The man knew the details of his chart well. He’d snagged it on his way out of the loony bin and carried it with him in his bag. It made for very interesting reading when he wasn’t raping or eviscerating someone. Although he’d not been labeled insane anywhere within those pages, he knew what his doctors really thought. For instance, there’d been the time Dr. Freeman had referred to him as a “fucking psycho” when instructing a team of orderlies to remove
him from his office.
Well.
Their opinions of him no longer mattered.
They were all dead. Zebulon Elias Geddy had slaughtered them in the process of escaping the facility and he’d done so without regret.
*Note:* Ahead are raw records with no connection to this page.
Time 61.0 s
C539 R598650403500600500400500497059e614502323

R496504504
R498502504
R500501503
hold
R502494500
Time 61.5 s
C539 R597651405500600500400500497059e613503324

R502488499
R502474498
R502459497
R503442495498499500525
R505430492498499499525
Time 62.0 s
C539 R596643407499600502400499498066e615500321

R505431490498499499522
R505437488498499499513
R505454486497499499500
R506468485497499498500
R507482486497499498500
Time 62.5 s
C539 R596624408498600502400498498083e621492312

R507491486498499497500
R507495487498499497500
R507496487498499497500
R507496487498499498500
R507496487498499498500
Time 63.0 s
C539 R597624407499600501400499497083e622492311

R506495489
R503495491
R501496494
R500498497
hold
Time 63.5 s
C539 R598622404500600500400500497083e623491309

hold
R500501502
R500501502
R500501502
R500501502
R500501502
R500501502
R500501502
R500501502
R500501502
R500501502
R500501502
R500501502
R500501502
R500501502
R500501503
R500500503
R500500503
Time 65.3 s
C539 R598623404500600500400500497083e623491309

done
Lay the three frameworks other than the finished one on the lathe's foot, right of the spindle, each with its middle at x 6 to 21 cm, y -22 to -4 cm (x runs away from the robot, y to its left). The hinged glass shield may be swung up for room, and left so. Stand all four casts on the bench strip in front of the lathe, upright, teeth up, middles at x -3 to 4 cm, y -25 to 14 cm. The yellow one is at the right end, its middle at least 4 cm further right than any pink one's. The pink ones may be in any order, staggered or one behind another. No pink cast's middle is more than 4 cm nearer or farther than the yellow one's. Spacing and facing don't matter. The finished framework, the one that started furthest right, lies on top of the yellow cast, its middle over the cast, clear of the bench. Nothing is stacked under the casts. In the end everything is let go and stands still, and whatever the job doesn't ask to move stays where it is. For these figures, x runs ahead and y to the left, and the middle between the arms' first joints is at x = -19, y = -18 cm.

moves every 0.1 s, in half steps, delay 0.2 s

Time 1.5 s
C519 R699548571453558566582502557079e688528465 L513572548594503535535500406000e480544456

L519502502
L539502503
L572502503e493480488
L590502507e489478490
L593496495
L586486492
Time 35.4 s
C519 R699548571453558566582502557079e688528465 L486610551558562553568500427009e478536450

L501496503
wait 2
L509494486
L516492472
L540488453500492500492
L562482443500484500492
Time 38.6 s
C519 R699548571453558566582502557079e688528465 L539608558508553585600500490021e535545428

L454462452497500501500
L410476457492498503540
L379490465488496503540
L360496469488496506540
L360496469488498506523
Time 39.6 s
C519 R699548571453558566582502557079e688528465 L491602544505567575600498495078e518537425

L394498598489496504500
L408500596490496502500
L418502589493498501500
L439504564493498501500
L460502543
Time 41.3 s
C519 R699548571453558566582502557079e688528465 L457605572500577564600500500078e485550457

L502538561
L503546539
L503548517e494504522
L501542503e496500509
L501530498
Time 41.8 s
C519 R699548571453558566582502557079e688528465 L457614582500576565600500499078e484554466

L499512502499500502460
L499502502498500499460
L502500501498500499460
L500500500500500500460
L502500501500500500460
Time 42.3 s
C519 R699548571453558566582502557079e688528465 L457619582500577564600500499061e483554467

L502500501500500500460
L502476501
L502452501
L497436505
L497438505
Lulu said they deserved to die, and that was good enough for him.
Telling him who should die was just one of the many ways in which Lulu was useful. She would often also tell him how he should go about killing the people she identified as wicked. Tonight, for example. She had specified that a particular target deserved to suffer an especially prolonged and agonizing death. Zeb always did his best to do what he was told, although there were times when Lulu would fall silent in the middle of a killing and he would be forced to improvise.
“Woooooo-eeeeeeee!”
Zeb’s eyes fluttered open.
A man was dancing in the tall grass some twenty feet straight ahead of where Zeb sat. The dancing man was wiry, his slender, rawboned body a whirling mass of flesh that looked translucent in the moonlight, legs spinning him about in a drunken stagger, arms upraised and stretched out to his sides in imitation of a helicopter’s rotors—in this case, apparently, the rotors of a badly damaged helicopter on the verge of a flaming spinout toward the ground below. The man made chugging sounds between crazed whoops, noises meant to mimic the sound of failing rotors. Here in the dark, you could squint and almost imagine he was a child on a playground, engaged in a bit of innocent, rambunctious fun. A few things made it impossible to buy into the illusion completely. The haggard, gaunt features. The livid knife scar down his left cheek. The explosion of bushy, scraggly hair atop his head, which might have resembled a cut-rate clown’s bedraggled fright wig had it not been so irretrievably, disgustingly foul, quite likely not washed in years. But all of this only served to make him look like a career hobo. Unpleasant, yes, but hardly remarkable.
The man’s name—supposedly—was Clyde Weatherbottom.
Two other things distinguished Clyde from your garden-variety psycho vagrant: (1) He was completely nude. (2) Wound in the fingers of his right hand were many long strands of formerly lush (and now sticky with coagulating blood) blonde hair. The hair was attached to the severed head of an attractive young woman.